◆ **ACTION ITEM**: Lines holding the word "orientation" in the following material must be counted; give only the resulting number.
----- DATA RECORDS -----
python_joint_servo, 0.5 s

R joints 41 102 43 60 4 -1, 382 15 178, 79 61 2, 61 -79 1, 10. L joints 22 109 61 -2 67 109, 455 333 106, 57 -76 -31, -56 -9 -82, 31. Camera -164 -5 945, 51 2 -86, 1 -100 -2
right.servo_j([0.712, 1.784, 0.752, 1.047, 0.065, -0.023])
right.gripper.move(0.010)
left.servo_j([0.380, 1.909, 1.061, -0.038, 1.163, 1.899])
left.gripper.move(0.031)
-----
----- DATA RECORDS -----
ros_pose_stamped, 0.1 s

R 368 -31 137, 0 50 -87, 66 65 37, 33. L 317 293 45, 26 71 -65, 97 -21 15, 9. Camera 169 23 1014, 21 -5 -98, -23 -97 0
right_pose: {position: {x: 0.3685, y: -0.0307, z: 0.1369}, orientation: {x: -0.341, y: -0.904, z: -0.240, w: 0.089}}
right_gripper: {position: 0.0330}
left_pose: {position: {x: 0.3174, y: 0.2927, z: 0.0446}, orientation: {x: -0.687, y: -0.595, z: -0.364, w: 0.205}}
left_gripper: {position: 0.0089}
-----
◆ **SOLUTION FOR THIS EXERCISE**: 2